No Reino Unido, a terceira via não prosperou. Blair obteve duas reconduções, mas seu governo é lembrado principalmente pelo apoio à guerra dos EUA no Iraque e sua alegação fraudulenta sobre armas de destruição em massa naquele país. Elegeu o sucessor, mas pouco depois os conservadores retornaram ao poder – para mais uma temporada que parece longe de se encerrar. 

A “contradição neoliberal” redundou na ascensão da direita neopopulista, vitoriosa no plebiscito pela saída do Reino Unido da União Europeia em 2016.

Naquele mesmo ano, Trump seria eleito presidente dos EUA, vencendo Hillary Clinton, lídima representante do establishment democrata. Derrotado quatro anos depois na corrida pela reeleição, tentou um golpe de estado. Ainda assim, controla o partido Republicano e deve concorrer novamente à Casa Branca, com grandes chances. Como os casos anteriores, o trumpismo se vale massivamente das redes digitais para a disseminação de conteúdos “customizados” e grande capacidade de engajamento.

Na França e na Alemanha a ultra-direita, por enquanto excluída dos governos, tem peso político e densidade eleitoral. A Itália é vanguarda: a esquerda preparou a cama para Berlusconi ainda nos anos 1990, e hoje assistimos à vitória de Giorgia Meloni.

Com este cenário, não deixa de ser curioso que a “terceira via” tenha conhecido uma nada triunfal rentrée por estas bandas – e uma segunda morte, como o inolvidável bebum do conto de Jorge Amado. Causa Mortis: “contradição neoliberal”. Para surpresa somente dos desavisados, muitos “liberais na economia” alinharam-se à ultra-direita.

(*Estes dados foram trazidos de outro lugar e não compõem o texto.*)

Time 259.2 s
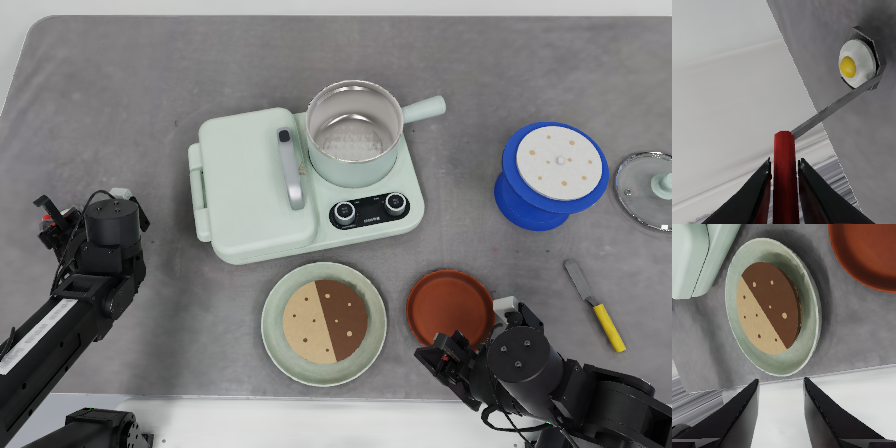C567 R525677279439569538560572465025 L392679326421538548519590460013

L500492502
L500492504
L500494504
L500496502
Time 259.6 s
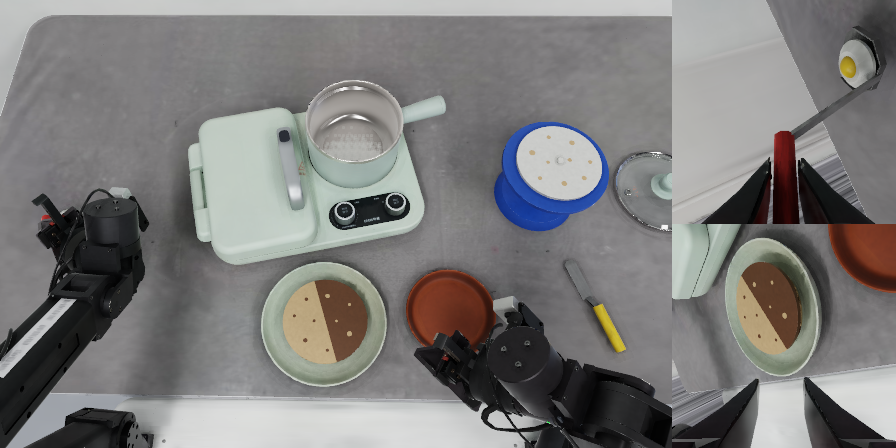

O ocaso da social-democracia, abraçada aos liberais na “economia e nos costumes”, deve conter alguma lição. É frustrante constatar o fracasso dos democratas americanos, com Sanders, e dos trabalhistas britânicos, com Corbyn, em “voltar às raízes”, como é melancólica a prostração do premiê Scholz diante da guerra na Ucrânia.

O Brasil e a América Latina têm ainda uma tradição de esquerda que talvez permita sobreviver à onda e gerar alternativas. Mas é preciso olhar para a frente e aprender com os erros do passado. Sobretudo, é preciso olhar para o mundo; não há salvação no isolamento nem solução “nacional”. No momento, o essencial é derrotar a ultra-direita. O próximo será um governo de transição, a questão é para onde. O risco é que nos leve para o mesmo lugar.